The method for producing an aromatic polyamide according to claim 1, wherein the aromatic polyamide is obtained by polycondensation at a reaction temperature of 150 ° C. 4. A compound of the formula (II) 1,3-bis (4-aminophenoxy) -5 represented by
-Halogenobenzene and / or 1,3-bis (3-
Aminophenoxy) -5-halogenobenzene and an aromatic dicarboxylic acid dialkylate and / or an aromatic dicarboxylic acid diallylate in an organic solvent for 100 to 30.
The method for producing an aromatic polyamide according to claim 1, wherein the aromatic polyamide is obtained by polycondensation at a reaction temperature of 0 ° C. 5. A structural unit represented by the following formula (I) :
It consists only of a group that blocks the end of the structural unit,
Is terminated with a monovalent carboxylic acid, the carboxylic acid derivative or the like.

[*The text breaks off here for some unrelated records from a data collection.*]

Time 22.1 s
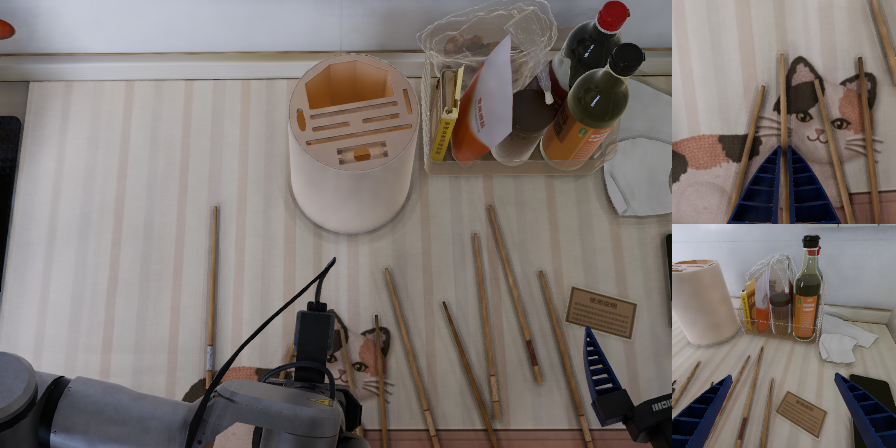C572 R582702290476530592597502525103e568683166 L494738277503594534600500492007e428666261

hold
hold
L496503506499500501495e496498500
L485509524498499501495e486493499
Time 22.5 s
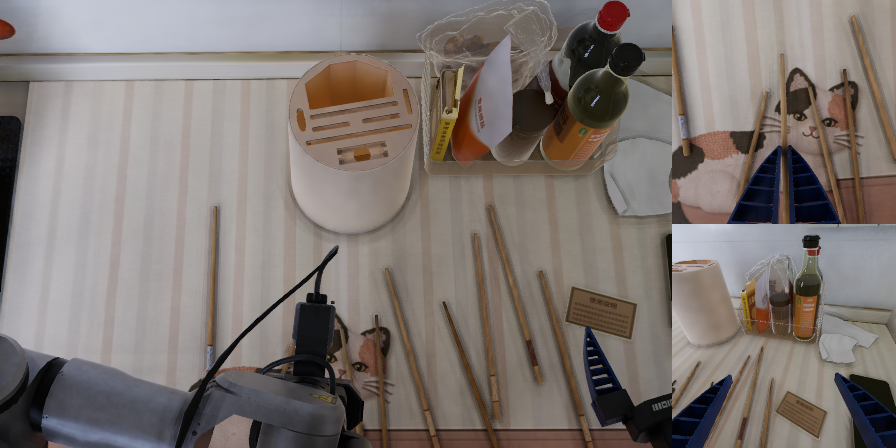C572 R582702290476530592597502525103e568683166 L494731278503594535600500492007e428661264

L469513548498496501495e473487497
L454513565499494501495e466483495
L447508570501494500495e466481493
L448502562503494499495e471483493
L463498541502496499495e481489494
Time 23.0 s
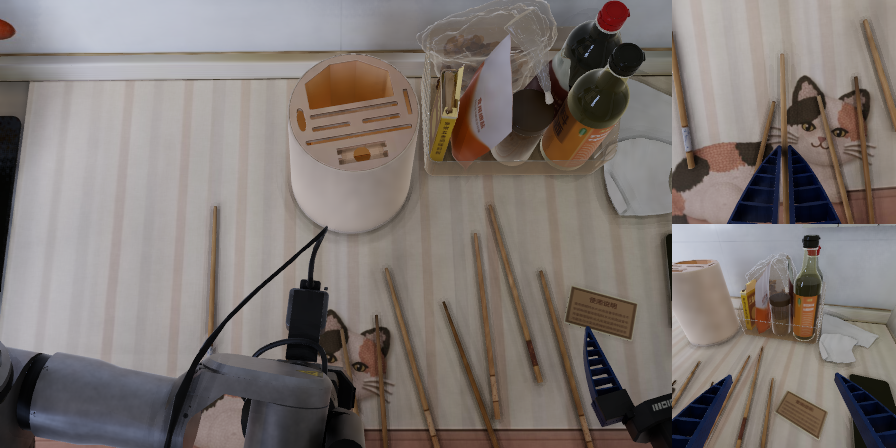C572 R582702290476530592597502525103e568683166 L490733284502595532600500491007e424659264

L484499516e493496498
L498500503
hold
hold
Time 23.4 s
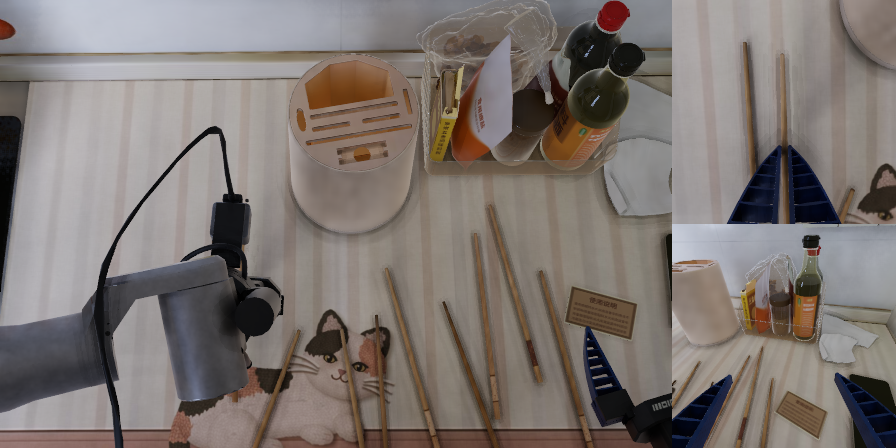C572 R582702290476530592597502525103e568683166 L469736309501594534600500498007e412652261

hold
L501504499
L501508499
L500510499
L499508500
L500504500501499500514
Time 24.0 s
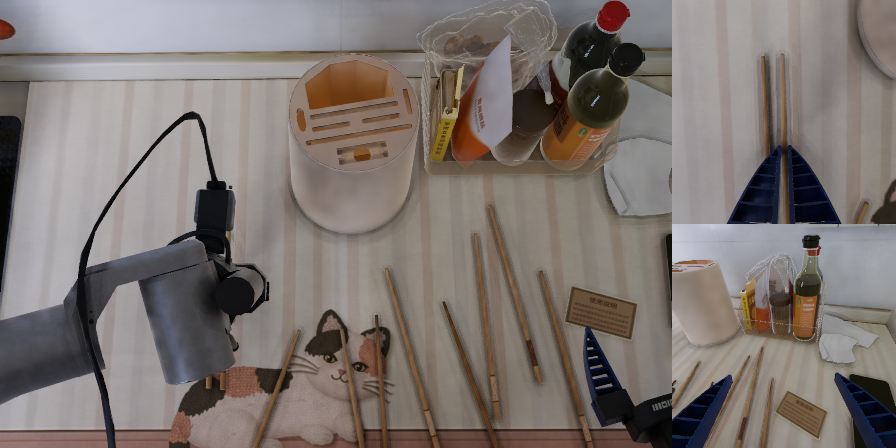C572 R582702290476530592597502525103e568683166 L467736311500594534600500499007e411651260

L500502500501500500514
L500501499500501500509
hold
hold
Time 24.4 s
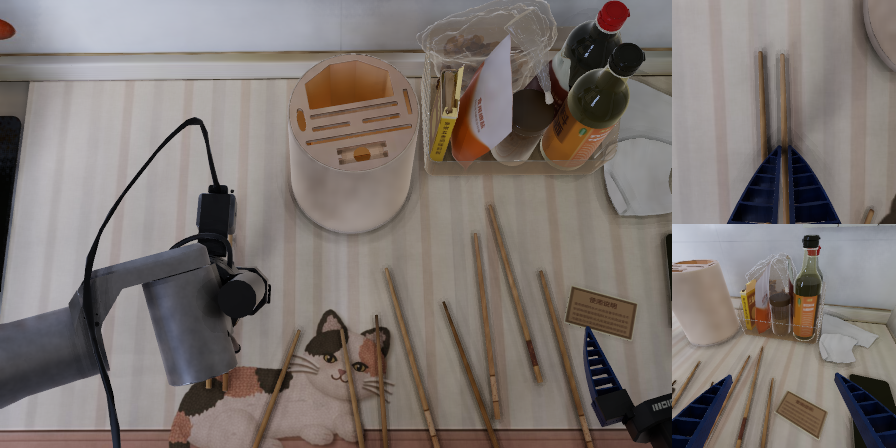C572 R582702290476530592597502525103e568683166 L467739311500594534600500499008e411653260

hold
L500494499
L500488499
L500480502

Or an aromatic polyamide sealed with a monovalent amine . Embedded image (Wherein X is a halogen group, Z is a condensed polycyclic aromatic group or the following formula: At least one group selected from the group consisting of Here, Y is a direct bond, and the following formula: R represents an alkyl group having 1 to 4 carbon atoms, an alkoxy group, or a halogen group, a phenyl group, a represents 0, 1 or 2, and b represents 0.

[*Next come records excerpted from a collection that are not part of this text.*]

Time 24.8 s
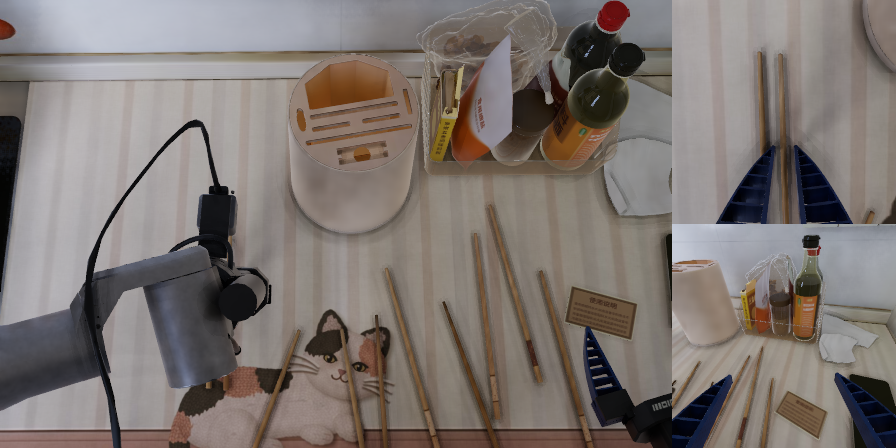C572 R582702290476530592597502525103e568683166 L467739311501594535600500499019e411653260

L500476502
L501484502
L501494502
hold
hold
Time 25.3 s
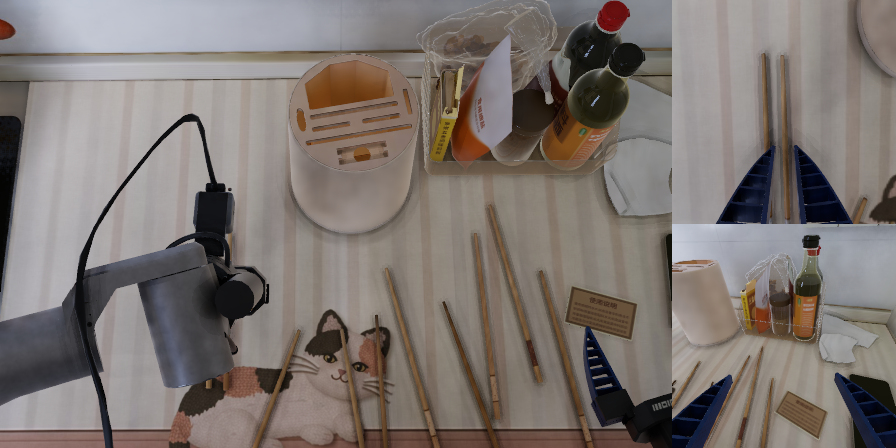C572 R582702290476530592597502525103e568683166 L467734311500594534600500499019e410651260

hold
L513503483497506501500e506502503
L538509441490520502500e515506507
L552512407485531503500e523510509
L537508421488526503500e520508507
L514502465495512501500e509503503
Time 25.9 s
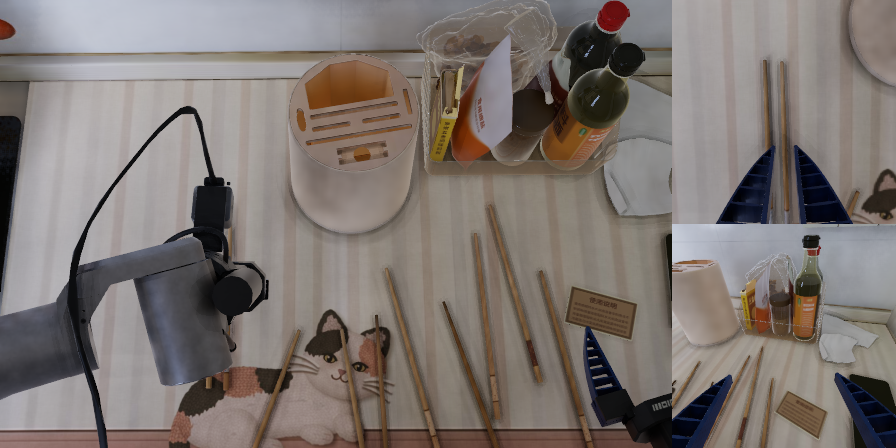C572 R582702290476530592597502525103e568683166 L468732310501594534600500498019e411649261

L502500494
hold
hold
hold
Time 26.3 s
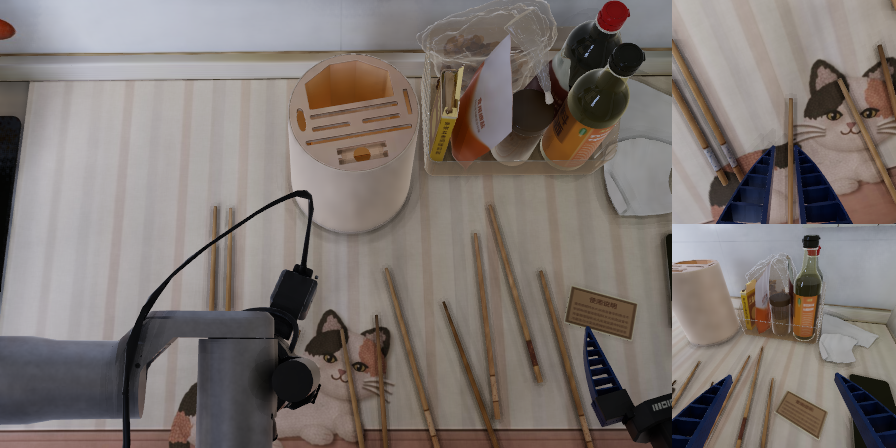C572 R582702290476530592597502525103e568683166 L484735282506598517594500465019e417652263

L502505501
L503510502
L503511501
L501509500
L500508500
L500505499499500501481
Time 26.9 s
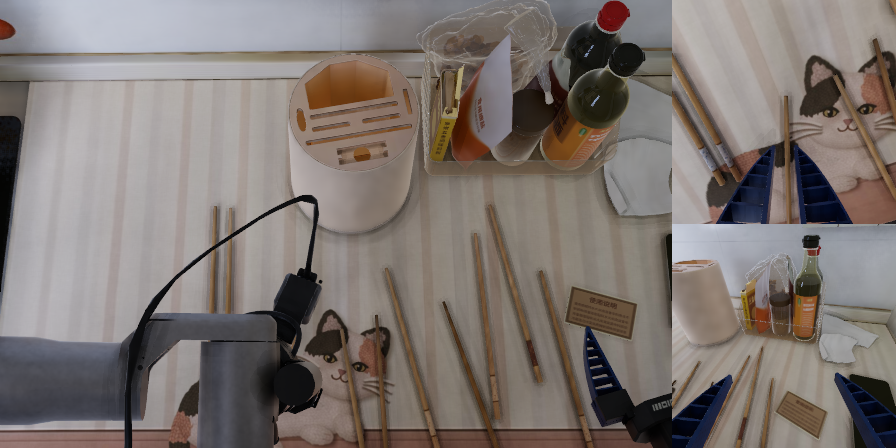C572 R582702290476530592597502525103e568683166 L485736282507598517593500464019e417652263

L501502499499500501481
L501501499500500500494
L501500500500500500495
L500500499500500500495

Or, represents an integer of 1 to 4. N represents an integer of 1 to 1000. The aromatic polyamide represented by). 6. The method for producing an aromatic polyamide according to claim 5, wherein the polycondensation reaction is carried out in the coexistence of a monovalent carboxylic acid or a carboxylic acid derivative, and the aromatic dicarboxylic acid or the aromatic dicarboxylic acid is used. The amount of the derivative is 0.7 to 1.0 mol per mol of the aromatic diamine, and the amount of the monovalent carboxylic acid or the carboxylic acid derivative is 0.001 to 1 mol per mol of the aromatic diamine. A method for producing an aromatic polyamide, wherein the reaction is carried out at a ratio of 0 mol. 7. The method for producing an aromatic polyamide according to claim 5, wherein the polycondensation reaction is carried out in the presence of a monovalent amine, and the amount of the aromatic diamine is aromatic dicarboxylic acid or aromatic dicarboxylic acid. 0.7-per mole of acid derivative
Aroma, characterized in that the reaction is carried out at a ratio of 0.001 to 1.0 mol with respect to 1 mol of the aromatic dicarboxylic acid or the aromatic dicarboxylic acid derivative. For producing aromatic polyamides. 8. An aromatic polyamide resin composition comprising 100 parts by weight of the aromatic polyamide according to claim 1 or 5 and 5 to 100 parts by weight of a fibrous reinforcing material. 9. The fibrous reinforcing material is glass fiber, carbon fiber,
9. The aromatic polyamide resin composition according to claim 8, which is selected from the group consisting of potassium titanate fibers and aromatic polyamide fibers. 10. The aromatic polyamide fiber is at least one selected from the group consisting of those having a repeating structural unit represented by the following formulas (1), (2) and (3). Item 10. An aromatic polyamide resin composition according to item 9. Embedded image Embedded image Embedded image 11. A molded article comprising the aromatic polyamide resin composition according to claim 8.